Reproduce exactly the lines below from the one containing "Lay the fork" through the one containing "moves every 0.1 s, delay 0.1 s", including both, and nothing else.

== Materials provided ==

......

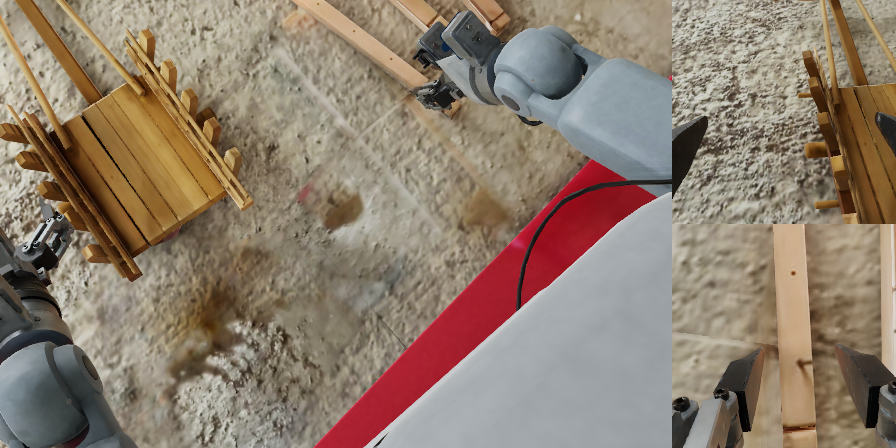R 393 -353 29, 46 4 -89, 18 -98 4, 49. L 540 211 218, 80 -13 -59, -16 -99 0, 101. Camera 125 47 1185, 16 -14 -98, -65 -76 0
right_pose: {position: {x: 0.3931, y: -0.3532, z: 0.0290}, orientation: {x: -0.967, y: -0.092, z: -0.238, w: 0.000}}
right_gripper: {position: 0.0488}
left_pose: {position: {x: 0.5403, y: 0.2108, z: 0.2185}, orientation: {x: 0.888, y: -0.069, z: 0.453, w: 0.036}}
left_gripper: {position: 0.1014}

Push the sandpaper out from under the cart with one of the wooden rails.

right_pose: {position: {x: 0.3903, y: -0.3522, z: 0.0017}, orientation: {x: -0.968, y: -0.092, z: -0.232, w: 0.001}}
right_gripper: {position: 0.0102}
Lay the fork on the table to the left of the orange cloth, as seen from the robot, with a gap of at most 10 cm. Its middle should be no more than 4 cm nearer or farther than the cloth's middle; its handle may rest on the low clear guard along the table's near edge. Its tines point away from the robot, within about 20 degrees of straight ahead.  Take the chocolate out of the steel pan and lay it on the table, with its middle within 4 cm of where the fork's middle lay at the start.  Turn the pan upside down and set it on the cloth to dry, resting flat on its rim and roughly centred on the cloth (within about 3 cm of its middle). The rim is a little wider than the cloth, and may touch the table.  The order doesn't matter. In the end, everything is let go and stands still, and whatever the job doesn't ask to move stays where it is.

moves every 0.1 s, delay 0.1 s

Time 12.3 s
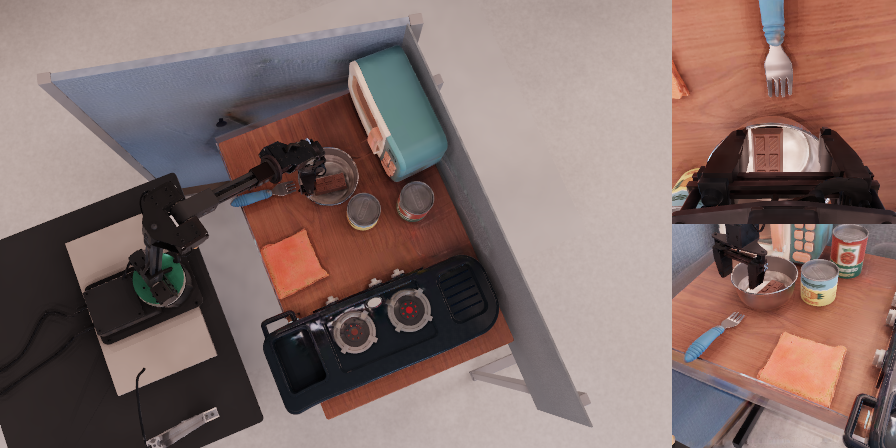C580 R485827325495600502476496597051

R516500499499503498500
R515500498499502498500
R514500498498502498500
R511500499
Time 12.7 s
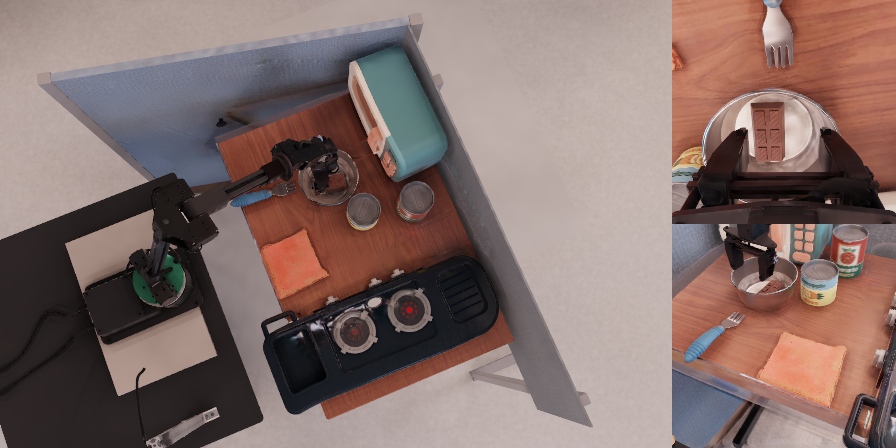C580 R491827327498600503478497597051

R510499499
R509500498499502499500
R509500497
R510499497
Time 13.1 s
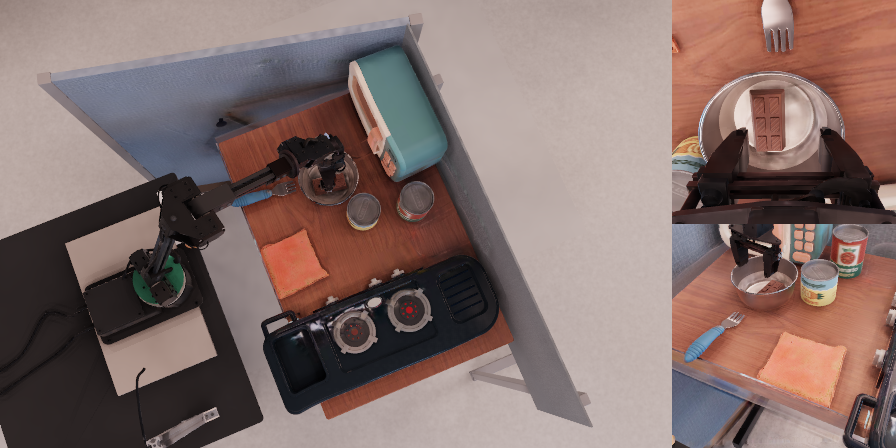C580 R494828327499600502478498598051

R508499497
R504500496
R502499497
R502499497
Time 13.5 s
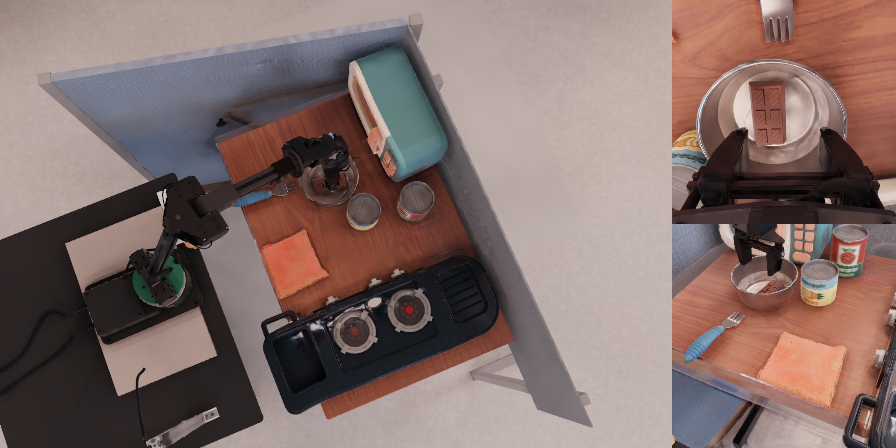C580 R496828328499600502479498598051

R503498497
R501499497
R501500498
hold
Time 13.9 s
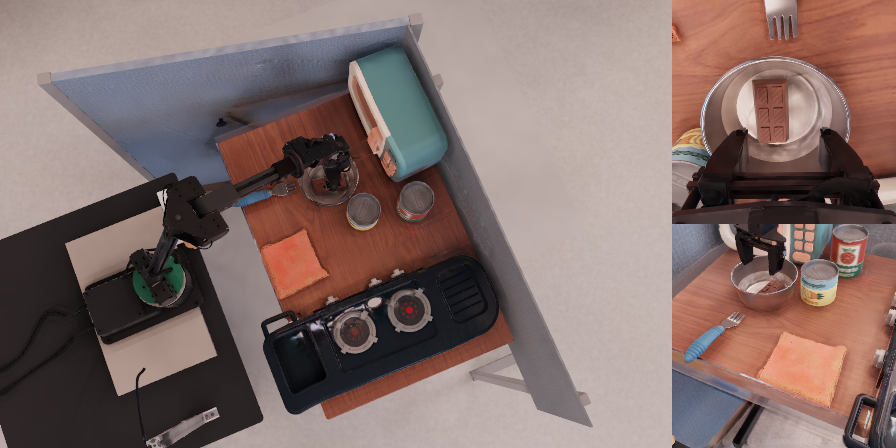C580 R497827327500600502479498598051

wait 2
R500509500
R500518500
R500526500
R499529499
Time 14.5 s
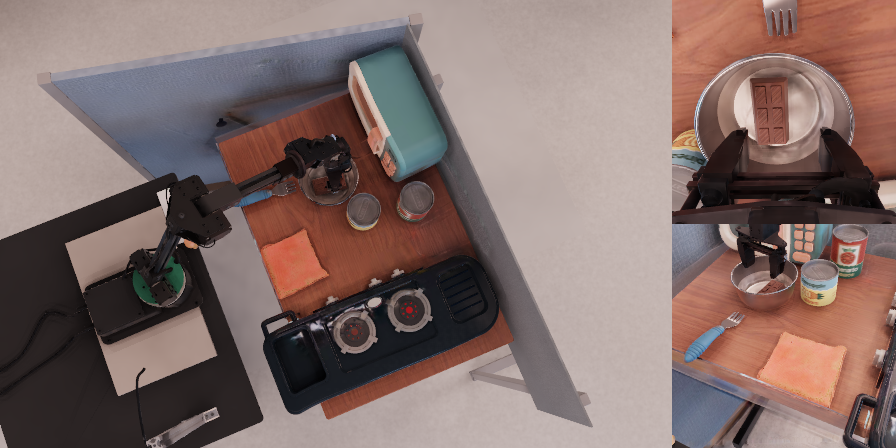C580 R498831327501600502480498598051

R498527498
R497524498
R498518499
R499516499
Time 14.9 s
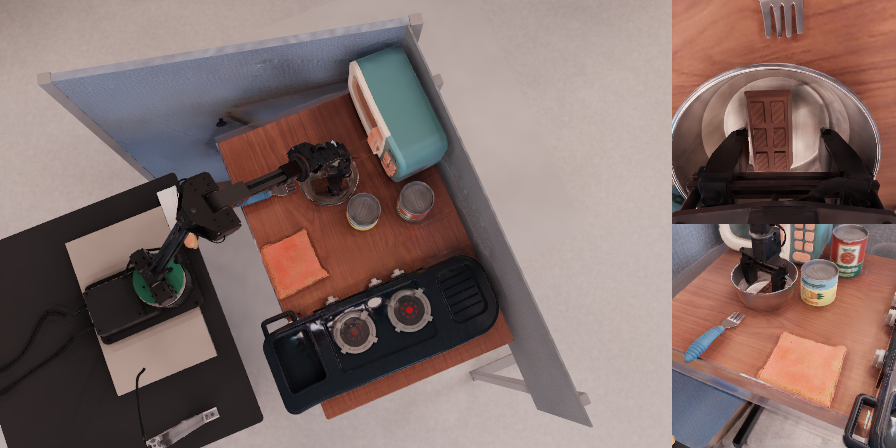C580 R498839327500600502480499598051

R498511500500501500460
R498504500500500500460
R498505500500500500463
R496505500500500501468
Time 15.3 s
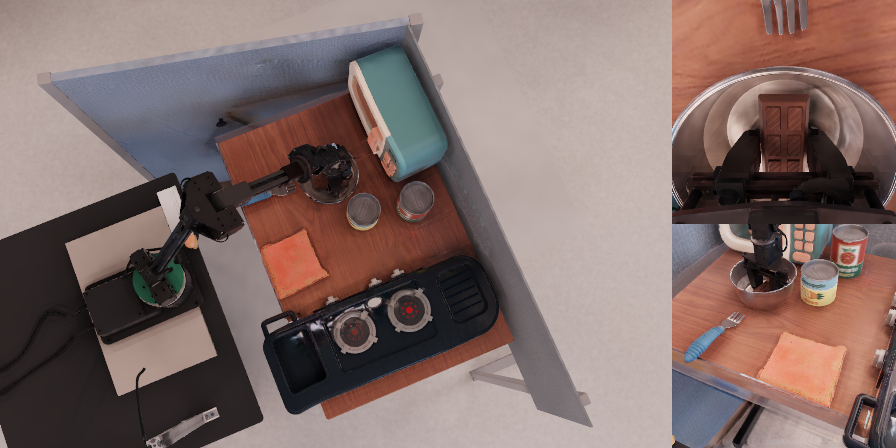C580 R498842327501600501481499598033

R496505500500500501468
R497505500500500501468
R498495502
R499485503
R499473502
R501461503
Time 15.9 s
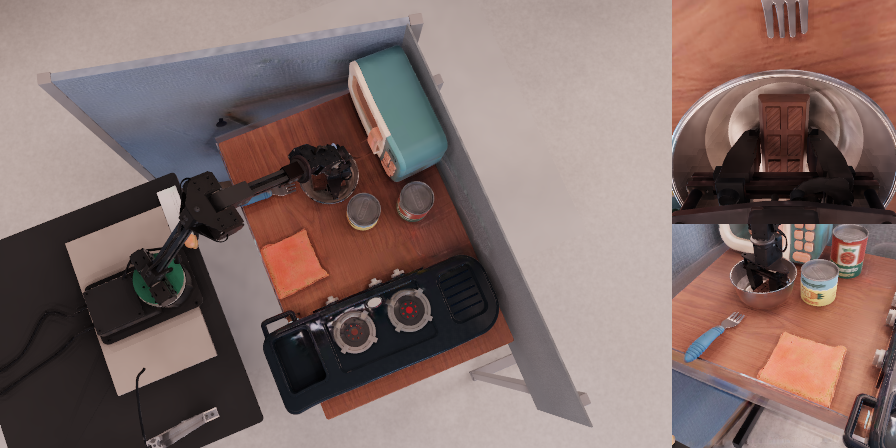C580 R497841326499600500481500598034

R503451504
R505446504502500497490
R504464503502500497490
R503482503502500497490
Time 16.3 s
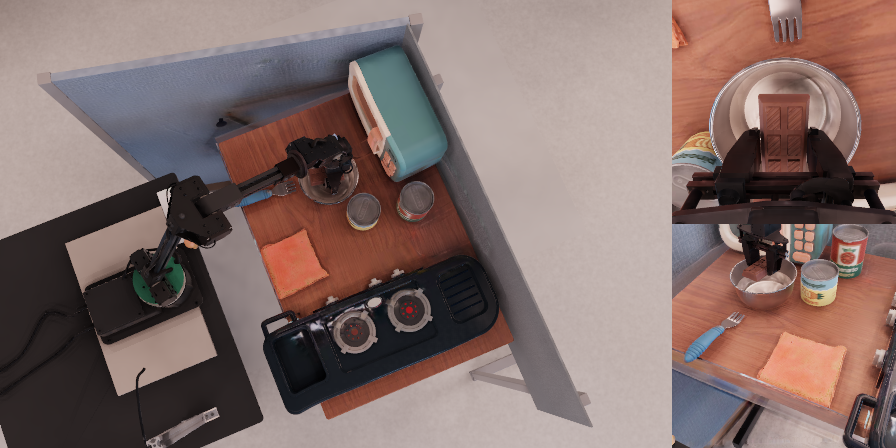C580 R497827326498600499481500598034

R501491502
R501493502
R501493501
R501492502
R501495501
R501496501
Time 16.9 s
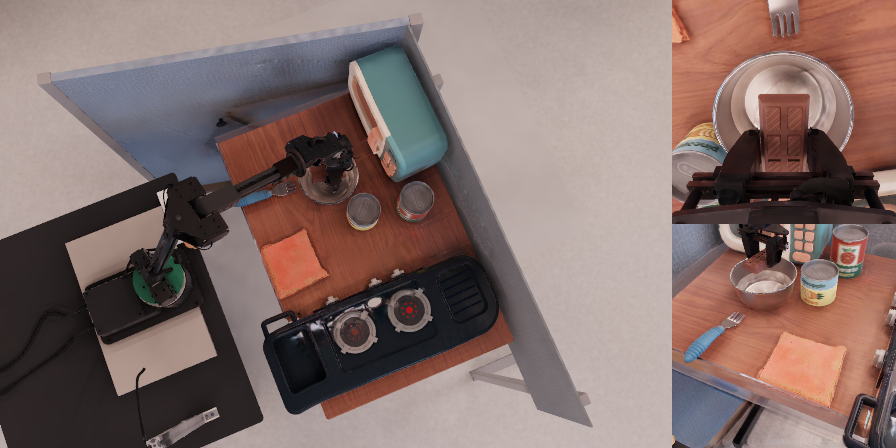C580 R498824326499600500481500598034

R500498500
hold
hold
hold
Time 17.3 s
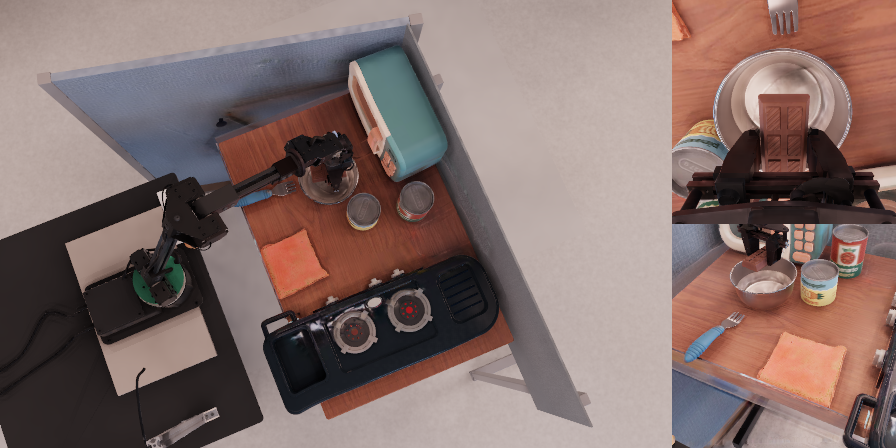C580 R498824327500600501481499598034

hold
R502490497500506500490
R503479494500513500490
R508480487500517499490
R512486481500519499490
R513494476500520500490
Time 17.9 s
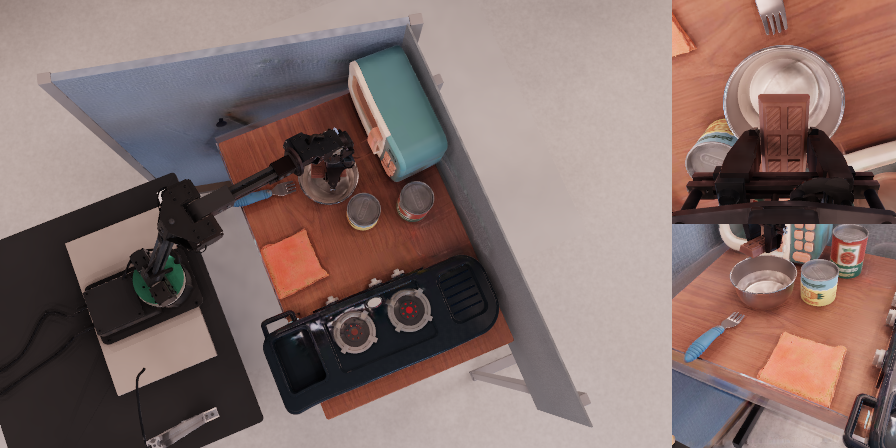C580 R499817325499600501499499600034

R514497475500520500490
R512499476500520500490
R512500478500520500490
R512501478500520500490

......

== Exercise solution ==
Lay the fork on the table to the left of the orange cloth, as seen from the robot, with a gap of at most 10 cm. Its middle should be no more than 4 cm nearer or farther than the cloth's middle; its handle may rest on the low clear guard along the table's near edge. Its tines point away from the robot, within about 20 degrees of straight ahead.  Take the chocolate out of the steel pan and lay it on the table, with its middle within 4 cm of where the fork's middle lay at the start.  Turn the pan upside down and set it on the cloth to dry, resting flat on its rim and roughly centred on the cloth (within about 3 cm of its middle). The rim is a little wider than the cloth, and may touch the table.  The order doesn't matter. In the end, everything is let go and stands still, and whatever the job doesn't ask to move stays where it is.

moves every 0.1 s, delay 0.1 s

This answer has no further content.